Use plot() to check whether the assumptions of linear models are met in this case. Are there any potential concerns? If you have done the analysis correctly, you will see that the variance of the residuals is not constant, but increases with increasing fitted values. This violates the linear model assumption of equal variance of residuals.
Attempt to fix the problem identified in step (3) using a log-transformation of the response variable. Refit the model and reapply the graphical diagnostic tools to check assumptions. Any improvements? (To my eye the situation is improved but the issue has not gone away entirely.) Let’s continue anyway with the log-transformed analysis.
Visualize the fit of the model to the data using the visreg package. Try two different possibilities. In the first, plot the fit of the response variable to thorax length separately for each treatment group. In the second, plot the fit of the data to treatment, conditioning on the value of the covariate (thorax length).
Obtain the parameter estimates and standard errors for the fitted model. Interpret the parameter estimates. What do they represent*? Which treatment group differs most from the control group?
Obtain 95% confidence intervals for the treatment and slope parameters.
Test overall treatment effects with an ANOVA table. Interpret each significance test – what exactly is being tested?
Refit the model to the data but this time reverse the order in which you entered the two explanatory variables in the model. Test the treatment effects with an ANOVA table. Why isn’t the table identical to the one from your analysis in (7)**?
Our analysis so far has assumed that the regression slopes for different treatment groups are the same. Is this a valid assumption? We have the opportunity to investigate just how different the estimated slopes really are. To do this, fit a new linear model to the data, but this time include an interaction term between the explanatory variables.
The parameters will be more complicated to interpret in the model including an interaction term, so lets skip this step. Instead, go right to the ANOVA table to test the interaction term using the new model fit. Interpret the result. Does it mean that the interaction term really is zero?

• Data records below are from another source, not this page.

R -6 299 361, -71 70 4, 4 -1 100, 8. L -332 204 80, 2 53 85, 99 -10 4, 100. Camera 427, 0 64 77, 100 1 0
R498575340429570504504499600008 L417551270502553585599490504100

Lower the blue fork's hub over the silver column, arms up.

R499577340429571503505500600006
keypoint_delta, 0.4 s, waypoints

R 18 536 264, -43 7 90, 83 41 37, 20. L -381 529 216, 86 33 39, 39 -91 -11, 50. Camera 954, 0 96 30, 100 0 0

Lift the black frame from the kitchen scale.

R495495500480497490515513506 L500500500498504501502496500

Another way to help assess whether the assumption of no interaction is a sensible one for these data is to determine whether the fit of the model is “better” when an interaction term is present or not, and by how much. We will learn new methods later in the course to determine this, but in the meantime a simple measure of model fit can be obtained using the adjusted \(R^2\) value. The ordinary \(R^2\) measures the fraction of the total variation in the response variable that is “explained” by the explanatory variables.
This, however, cannot be compared between models that differ in the number of parameters because fitting more parameters always results in a larger \(R^2\), even if the added variables are just made-up random numbers. To compare the fit of models having different parameters, use the adjusted \(R^2\) value instead, which takes account of the number of parameters being fitted. Use the summary() command on each of two fitted models, one with and the other without an interaction term, and compare their adjusted \(R^2\) values. Are they much different? If not, then maybe it is OK to assume that any interaction term is likely small and can be left out.

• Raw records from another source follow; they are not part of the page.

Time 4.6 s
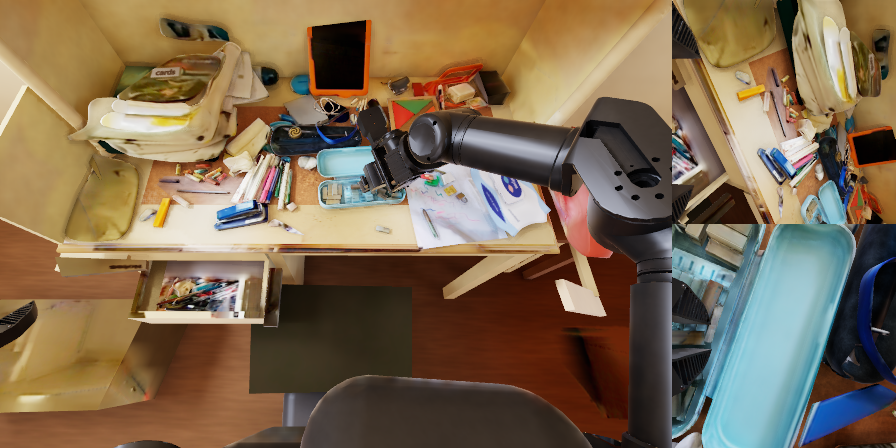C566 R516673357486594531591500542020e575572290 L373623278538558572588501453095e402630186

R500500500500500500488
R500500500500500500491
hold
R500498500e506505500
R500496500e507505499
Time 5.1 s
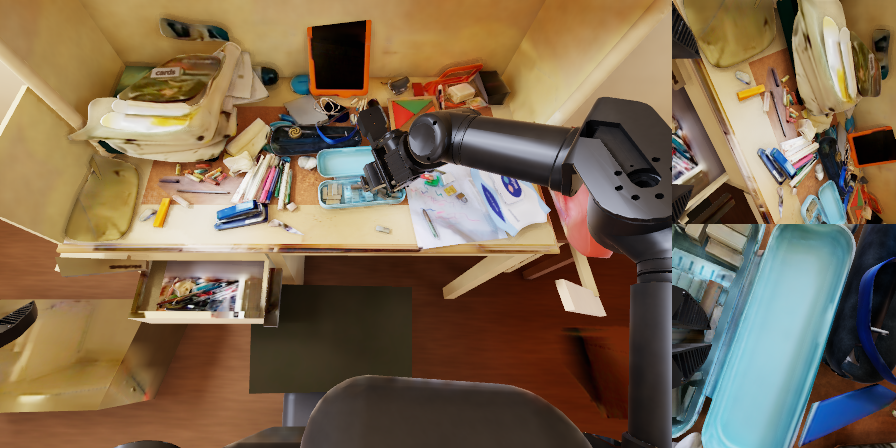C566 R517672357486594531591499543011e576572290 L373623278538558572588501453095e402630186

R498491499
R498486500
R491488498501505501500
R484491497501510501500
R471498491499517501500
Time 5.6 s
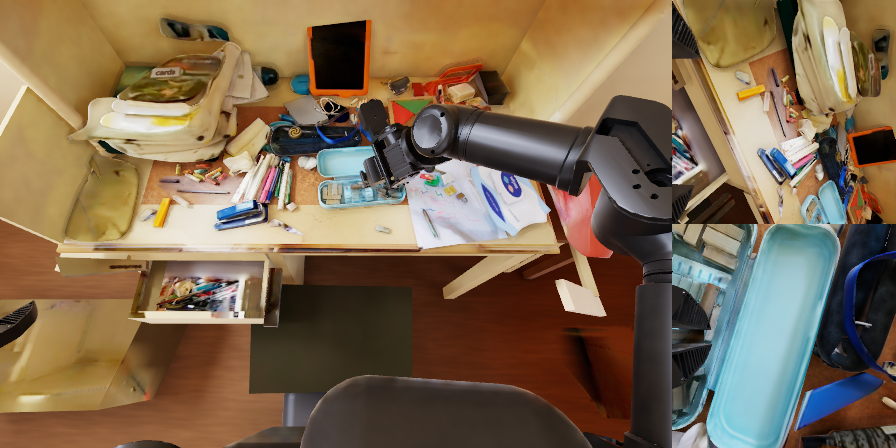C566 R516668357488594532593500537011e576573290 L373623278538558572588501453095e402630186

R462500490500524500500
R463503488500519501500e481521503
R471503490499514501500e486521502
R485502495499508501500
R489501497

*In a linear model with a factor and a continuous covariate, and no interaction term, the coefficient for the covariate is the common regression slope. The “intercept” coefficient represents the y-intercept of the first category (first level in the order of levels) of the treatment variable. Remaining coefficients represent the difference in intercept between that of each treatment category and the first category.
**R fits model terms sequentially when testing. Change the order of the terms in the formula for the linear model and the results might change.